[Rhodes22-list] Politics - Mile High Message

Brad Haslett flybrad at gmail.com
Thu Aug 28 07:21:31 EDT 2008


Someone watch the speech for me tonight, I'm taking my daughter to see "Elmo
Grows Up" and will miss the message from "The Anointed One".  Mr. Will hit
one out of the ballpark with the attached observation (he'd like that
description given all the baseball books he's written).

Brad

------------------

August 28, 2008 The Devils in His Details*By* *George
Will*<http://www.realclearpolitics.com/articles/author/george_will/>

DENVER -- When Barack Obama feeds rhetorical fishes and loaves to the
multitudes in the football stadium Thursday night, he should deliver a
message of sufficient particularity that it seems particularly suited to
Americans. One more inspirational oration, one general enough to please
Berliners or even his fellow "citizens of the world," will confirm Pascal's
point that "continuous eloquence wearies." That is so because it is not
really eloquent. If it is continuous, it is necessarily formulaic and
abstract, vague enough for any time and place, hence truly apposite for
none.

If Socrates had engaged in an interminable presidential campaign in a
media-drenched age, perhaps he, too, would have come to seem banal. But the
fact that Obama lost nine of the final 14 primaries might have something to
do with the fact that when he descends from the ether to practicalities, he
reprises liberalism's most shopworn nostrums.

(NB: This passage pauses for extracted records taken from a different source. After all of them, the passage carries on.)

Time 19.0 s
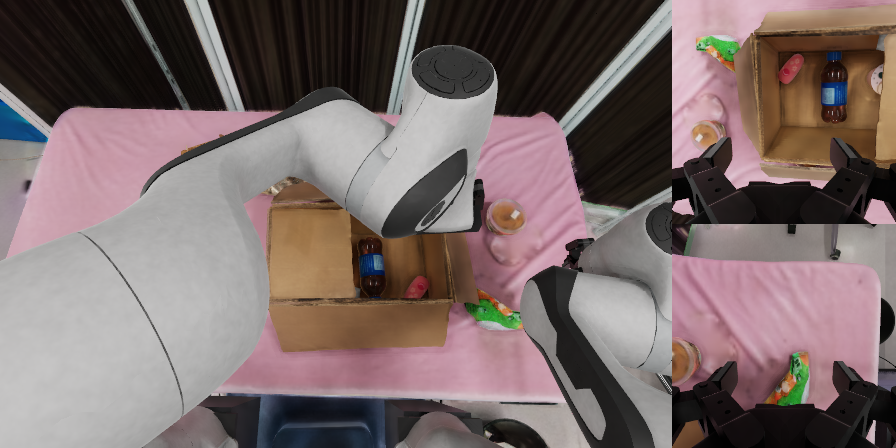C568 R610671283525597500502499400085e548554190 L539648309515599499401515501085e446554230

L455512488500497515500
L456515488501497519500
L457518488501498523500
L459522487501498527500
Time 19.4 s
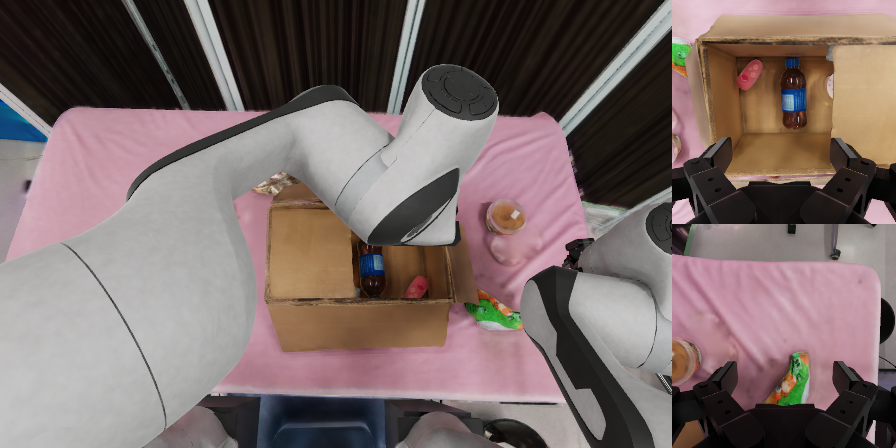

Russia, a third-world nation with first-world missiles, is rampant; Iran is
developing a missile inventory capable of delivering nuclear weapons the
development of which will not be halted by Obama's promised "aggressive
personal diplomacy." Yet Obama has vowed to "cut investments in unproven
missile defense systems." Steamboats, railroads, airplanes and vaccines were
"unproven" until farsighted people made investments. Furthermore, as Reuel
Marc Gerecht of the American Enterprise Institute notes, Democrats will
eventually embrace missile defense in Europe because they "will have nowhere
else to go short of pre-emptive strikes against Iran's nuclear facilities."

Obama, who might be the last person to learn that schools' cognitive outputs
are not simply functions of financial inputs, promises more money for
teachers, who, as usual, are about 10 percent of the Democrats' convention
delegates and alternates. He waxes indignant about approximately 150,000
jobs sent overseas each year -- less than 1 percent of the number of jobs
normally lost and gained in the creative destruction of America's dynamic
economy. U.S. exports are fending off a recession while he complains about
free trade. He deplores NAFTA, although since it was implemented in 1994 the
U.S., Mexican and Canadian economies have grown 50 percent, 46 percent and
54 percent, respectively.

Recycling George McGovern's 1972 "Demogrant" notion, Obama promises a $1,000
check for every family, financed by a "windfall profits" tax on oil
companies. Obama is unintimidated by the rule against legislating about
subjects one cannot define.

Obama thinks government is not getting a "reasonable share" of oil
companies' profits, which in 2007 were, as a percentage of revenues (8.3
percent), below those of U.S. manufacturing generally (8.9 percent). Exxon
Mobil pays almost as much in corporate taxes to various governments as the
bottom 50 percent of American earners pay in income taxes. Exxon Mobil does
make $1,400 a second in profits -- hear the sharp intakes of breath from
liberals with pursed lips -- but pays $4,000 a second in taxes and $15,000 a
second in operating costs.

Obama's rhetorical extravagances are inversely proportional to his details,
as when he promises "nothing less than a complete transformation of our
economy" in order to "end the age of oil." The diminished enthusiasm of some
voters hitherto receptive to his appeals might have something to do with the
seepage of reality from his rhetoric. Voters understand that neither the
"transformation" nor the "end" will or should occur. His dreamy certitude
that "alternative" fuels will quickly become real alternatives is an energy
policy akin to an old vaudeville joke: "If we had some eggs, we could have
ham and eggs, if we had some ham."

When he speaks Thursday night in a venue consecrated to the faux combat of
football, the NATO alliance, which was 12 years old when he was born, may be
collapsing because of its unwillingness to help enough in Afghanistan and
its inability to respond seriously to Russia's combat in Georgia. It is
unfair to neither NATO nor Obama to note that the alliance is practicing
what he preaches: It is preaching to Vladimir Putin, who is unimpressed.
NATO, said Lord Ismay, speaking of Europe in 1949, was created to "keep the
Americans in, the Germans down and the Russians out." That Germany's
appeasement reflex is part of NATO's weakness is perhaps progress, of sorts.

Journalism often must be preoccupied with matters barely remembered a week
later. But decades hence, historians will write about today's response to
Russia by the West, perhaps in obituaries for the idea of "the West." If
Obama does not speak to this crisis Thursday night, that will speak volumes.